Austin’s Mayor to Skip Veteran’s Day Parade Because a Group is Bringing Confederate Flag

“Symbols of racism, Civil War secession, and white supremacy should not be forgotten or erased, but they need to be remembered and studied in museums and classrooms, not cheered and applauded in parades”

https://www.youtube.com/watch?v=9Mu5IcfMirw

In Austin, Texas, Mayor Steve Adler won’t be marching in Saturday’s Veteran’s Day parade because groups marching in the parade will be carrying the Confederate battle flag.

“Symbols of racism, Civil War secession, and white supremacy should not be forgotten or erased, but they need to be remembered and studied in museums and classrooms, not cheered and applauded in parades,” said Adler.

KHOU has the story:

Adler said in a statement that Veterans Day should only be about honoring United States Miliary Veterans.

“Symbols of racism, Civil War secession, and white supremacy should not be forgotten or erased, but they need to be remembered and studied in museums and classrooms, not cheered and applauded in parades,” Adler said.

In an interview, Adler said, “there are people in our community that feel great pain associated with having the confederate flag in the parade.”
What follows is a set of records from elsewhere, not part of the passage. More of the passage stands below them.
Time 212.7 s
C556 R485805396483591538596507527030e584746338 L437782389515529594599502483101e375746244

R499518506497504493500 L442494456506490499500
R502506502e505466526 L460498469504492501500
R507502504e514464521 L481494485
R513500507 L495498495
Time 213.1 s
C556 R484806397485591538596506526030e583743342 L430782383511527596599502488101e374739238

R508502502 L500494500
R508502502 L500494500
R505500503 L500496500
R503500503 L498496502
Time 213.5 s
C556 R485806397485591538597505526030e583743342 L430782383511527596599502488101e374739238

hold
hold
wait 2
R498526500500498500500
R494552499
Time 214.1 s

He also added this is a personal decision that was a hard choice to make.

The Austin Veterans Day Parade Committee said in a statement that they understand that “some in our community consider the Confederate battle flag as a negative symbol, and therefore voted unanimously to ban the flag from the parade.”

“We also understand that Mayor Adler met with the veteran Confederate groups and was of the belief that they had worked out a compromise for both of them to participate in the parade,” the committee said in a statement.

However, the mayor’s office said Mayor Adler informed the parade committee of his decision back in September.

In lieu of walking in the parade, Adler will spend the day volunteering at the Central Texas Food Bank which serves a large veteran population.

Editor’s Note: Post title originally read as “Confederate Battle Flag.” That was inaccurate. Groups agreed not to cary the battle flag in this parade. Title has been changed for accuracy.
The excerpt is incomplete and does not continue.